It's only the beginning, too.

With the vote, the FCC is changing the way it views both wireless and fixed-line broadband service providers, reclassifying them as “Title II” common carriers under the nation’s telecommunications laws. The Title II designation, which already covers voice services, gives the FCC the ability to set rates, open up access to competitors, and generally more closely regulate the broadband industry. It’s a reversal of course for the FCC, which until now did not even enforce net neutrality rules on wireless broadband services, and very lightly regulated fixed providers. But it’s also a return to the regulatory regime that governed consumer internet services 20 years ago, when hundreds of dial-up internet service providers competed on Title II-regulated phone networks.

Ironically, today’s vote was first set in motion by a series of lawsuits dating back several years, which challenged the FCC’s ability to enforce it’s own net neutrality regulations.
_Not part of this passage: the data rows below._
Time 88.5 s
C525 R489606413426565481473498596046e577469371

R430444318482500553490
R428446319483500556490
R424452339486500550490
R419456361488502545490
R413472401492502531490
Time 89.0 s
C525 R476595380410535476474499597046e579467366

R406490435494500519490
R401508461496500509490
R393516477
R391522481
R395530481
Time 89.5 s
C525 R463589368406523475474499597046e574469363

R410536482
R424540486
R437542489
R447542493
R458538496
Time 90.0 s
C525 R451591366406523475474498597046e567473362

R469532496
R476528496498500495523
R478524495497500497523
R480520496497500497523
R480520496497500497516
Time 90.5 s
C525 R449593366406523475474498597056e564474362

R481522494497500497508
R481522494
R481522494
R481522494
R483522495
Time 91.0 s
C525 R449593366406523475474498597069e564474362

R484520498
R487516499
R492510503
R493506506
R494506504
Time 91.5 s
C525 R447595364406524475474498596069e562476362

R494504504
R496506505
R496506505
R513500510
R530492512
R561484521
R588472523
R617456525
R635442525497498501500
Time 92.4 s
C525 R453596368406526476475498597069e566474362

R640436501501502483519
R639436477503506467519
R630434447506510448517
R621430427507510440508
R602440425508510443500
Last year the latest legal challenge ended when a D.C. court ruled in Verizon’s favor, saying that the way that the FCC had classified internet services didn’t give it the right to enforce net neutrality.
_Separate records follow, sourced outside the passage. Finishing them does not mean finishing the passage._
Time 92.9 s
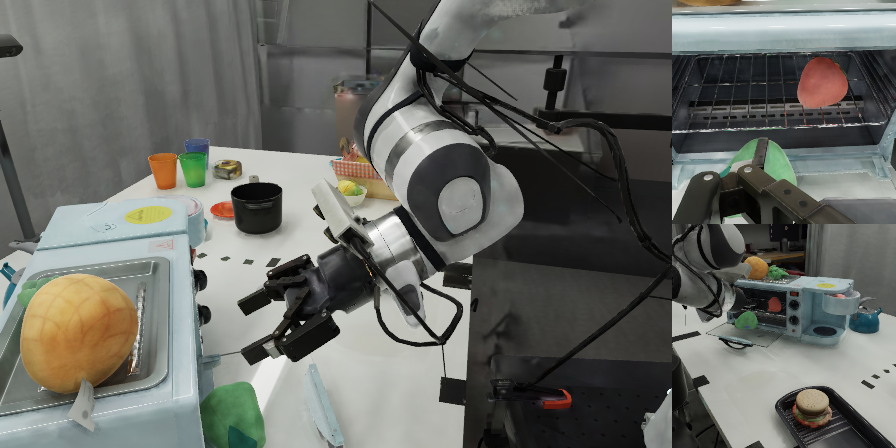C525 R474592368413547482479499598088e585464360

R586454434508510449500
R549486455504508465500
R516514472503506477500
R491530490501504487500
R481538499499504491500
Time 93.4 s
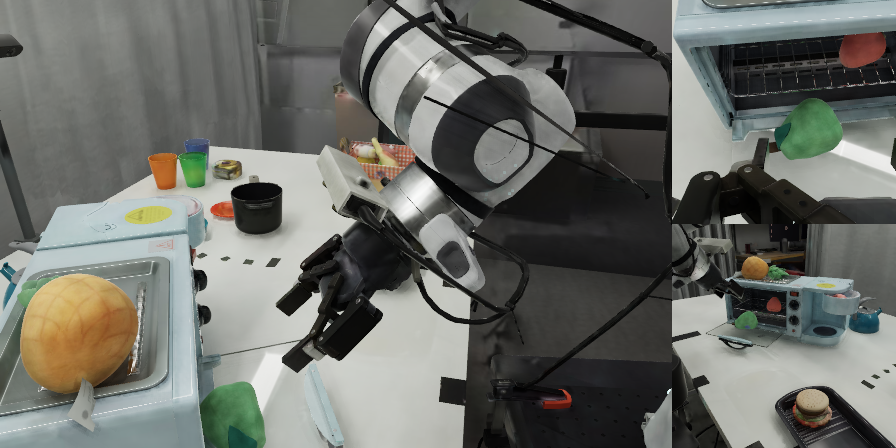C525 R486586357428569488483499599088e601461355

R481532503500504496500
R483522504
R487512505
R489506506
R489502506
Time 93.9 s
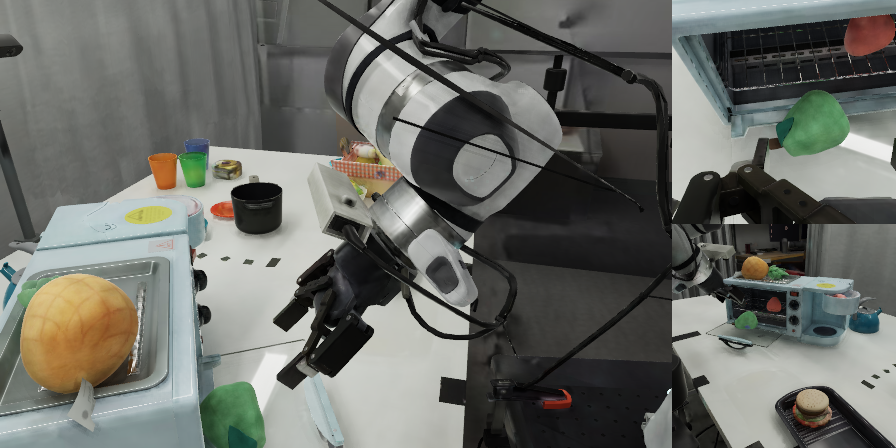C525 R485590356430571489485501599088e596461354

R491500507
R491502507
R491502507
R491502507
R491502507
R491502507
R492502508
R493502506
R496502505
A year ago, Chairman Wheeler said that the FCC could find a new way to enforce net neutrality without the Title II designation. But in November, the man who appointed Wheeler, President Barack Obama, called for Title II. In retrospect, that made today’s vote inevitable, although Wheeler said today that he was looking at the Title II option months before Obama’s statement

You see? They're just setting the stage so they can full-bore fuck ass. This is all a deliberately planned and orchestrated legal strategy to shit all over the internet, and since the State has a monopoly on law, guess who is going to win.
 
So the millennial boobs essentially sold the internet away for faster file sharing service and rural accessibility?